Dopo la seconda metà dell’800, si entra in un nuovo rilancio
mariano con:
1) apparizioni di La Salette e di Loudes;
2) devozione del rosario;
3) inizio dei pellegrinaggi di moderni e di massa;
4) ondata di congressi mariani internazionali;
5) fondazione di tante congregazioni femminili di ispirazione
mariana.
L’uso politico del santuario segna la cesura più rilevante rispetto al
culto mariano precedente: i santuari diventano luoghi completi e
simbolici della conflittualità tra religione cattolica e i diversi culti
civili.
Infine, influiscono le trasformazioni materiali, i trasporti e le
modificazioni urbanistiche, che cambiano il volto dei pellegrinaggi e
dei santuari, grazie alla maggiore facilità d’ingresso e una diversa
esperienza di viaggio.
Loreto e il movimento cattolico leonino
Loreto è il santuario che, tra i tanti primati, si aggiudica anche
quello della politica, nello sforzo mai completamente riuscito di
diventare santuario nazionale, risultato invece ottenuto in Francia
da Lourdes.
A metà dell’800 Loreto stava diventando un punto di riferimento per
quel nuovo movimento cattolico leonino che cominciava a
tradursi nelle società di mutuo soccorso, casse rurali, patronati e
leghe operarie.

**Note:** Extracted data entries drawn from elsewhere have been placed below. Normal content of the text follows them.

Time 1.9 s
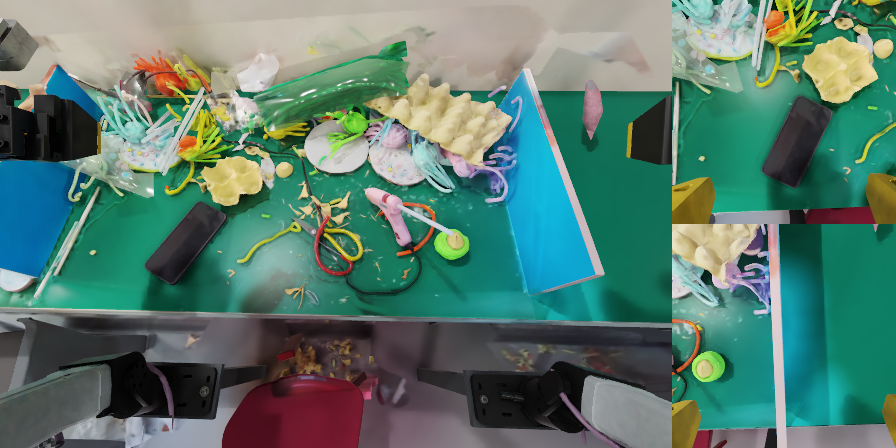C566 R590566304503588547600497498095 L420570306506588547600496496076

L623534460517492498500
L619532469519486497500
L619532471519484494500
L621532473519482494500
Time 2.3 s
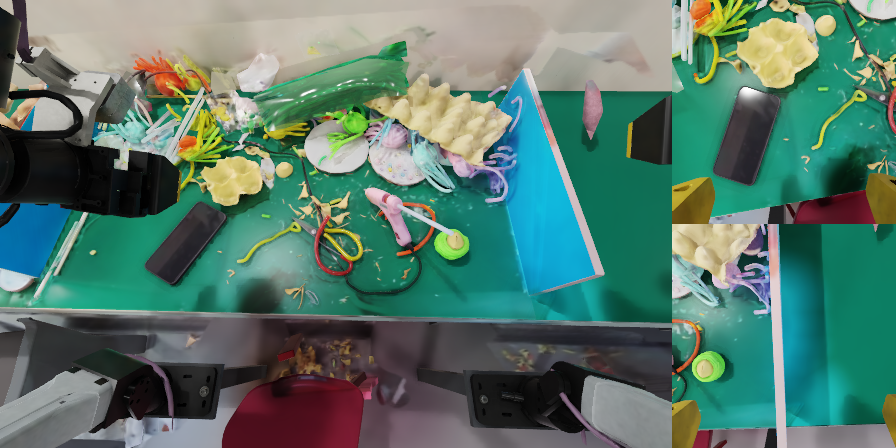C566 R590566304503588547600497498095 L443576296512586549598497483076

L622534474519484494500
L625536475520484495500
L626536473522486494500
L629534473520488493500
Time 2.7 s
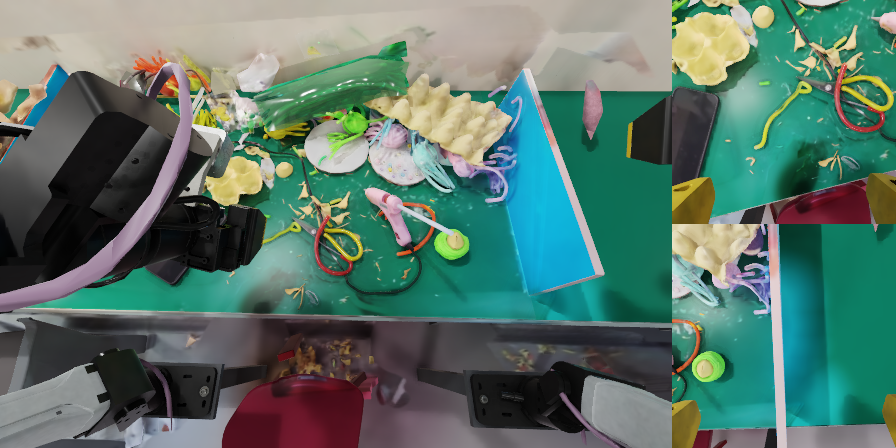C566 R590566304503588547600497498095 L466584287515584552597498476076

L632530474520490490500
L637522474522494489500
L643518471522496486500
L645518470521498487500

Non solo Loreto, ma molti santuari del Nord,
cominciavano a diventare luogo di aggregazione della nuova
presenza delle masse cattoliche.
Da sponde cattolico liberali venivano avanzate critiche alle possibili
derive superstiziose in nome di una fede più sobria e interiore. Le
manifestazioni esibite nell’uso pubblico del sacro che dividevano i
cattolici, entravano in diretta concorrenza con i riti civili.
Le celebrazioni indette nel 1894 per ricordare il sesto centenario
dell’inizio del culto mariano a Loreto sollecitarono un riesame della
sua storia. I protagonisti furono:
1) Ulisse Chevalier;
2) Ilario Rinieri.
Alla fine del secolo si appianò la situazione con le autorità civili; un
decreto regio del 22 dicembre 1861 poneva l’istituto della santa
casa sotto la protezione del re, vigilato dal ministero di grazia,
giustizia e culti; poi venne riconosciuto come ente civile. Dopo il
passaggio dalla santa casa al regno d’Italia, la nuova
amministrazione lamentò uno stato d’abbandono del santuario. La
responsabilità era papale e venne quindi istituita una commissione
comune per ripristinare le strutture primitive della Chiesa.

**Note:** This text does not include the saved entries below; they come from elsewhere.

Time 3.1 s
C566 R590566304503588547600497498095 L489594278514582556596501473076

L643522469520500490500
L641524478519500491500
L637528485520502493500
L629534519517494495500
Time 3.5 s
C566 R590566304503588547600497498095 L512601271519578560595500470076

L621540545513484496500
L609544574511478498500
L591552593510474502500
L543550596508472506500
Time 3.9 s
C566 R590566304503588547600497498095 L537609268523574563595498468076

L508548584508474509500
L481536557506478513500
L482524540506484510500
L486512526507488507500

I santuari meridionali. La Madonna di Pompei
Nel sud Italia, la crisi dei santuari era legata alla soppressione
delle case religiose. La ripresa ci sarà solo alla fine del secolo,
quando sarà ripristinata la presenza degli ordini religiosi. La
frammentazione e la generale arretratezza del meridione, la
mancanza di un laicato tendente a uniformare i santuari e un
progetto di militanza politica, fece si che le istituzioni religiose del
sud non partecipassero alla nazionalizzazione dei culti de nuovo
stato.
Il santuario meridionale per eccellenza è quello di Pompei; il suo
fondatore fu Bartolo Longo, che fu molto influenzato da Don
Bosco. La nascita del santuario si ricollega dunque ai singoli
moderni di un'Italia nascente: stazione dei carabinieri, ufficio
postale, telegrafo, ferrovie, che sembrano sostituire gli elementi
tradizionali per la scelta del luogo sacro. La scelta del luogo non fu
quindi imposta da un miracolo, apparizione, immagine: Longo parlò
di una predisposizione del luogo al culto della Madonna, dettata
non da un evento ma dall'urgenza della miseria umana.

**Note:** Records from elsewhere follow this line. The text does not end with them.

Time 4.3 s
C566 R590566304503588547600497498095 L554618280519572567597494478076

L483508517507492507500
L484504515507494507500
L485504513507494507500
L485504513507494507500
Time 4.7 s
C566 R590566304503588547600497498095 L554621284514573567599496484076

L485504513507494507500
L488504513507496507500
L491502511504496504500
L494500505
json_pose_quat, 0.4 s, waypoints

Il culto Mariano di Pompei espresse contenuti che si basavano su
schemi e linguaggio devoti a sant'Alfonso De Liguori. É un tipo di
religiosità laica, dai caratteri austeri e sobri, lontano da espressioni
fanatiche e miracolistiche. Le preghiere promosse da Pompei
durante la prima Guerra saranno più consolatorie, che nazionaliste
e belligeranti. Il santuario di Pompei non simboleggiava una vittoria
cristiana contro qualcuno, ma una vittoria di pace e di fratellanza
che eliminava dolori e sofferenze.
Nelle guerre: il santuario tra fede e nazione
La spiritualità dei santuari di Pompei e Loreto nella prima guerra
mondiale saranno diverse:
1) Loreto--> più nazionalista e combattiva
2) Pompei--> più spirituale e volta alla supplica.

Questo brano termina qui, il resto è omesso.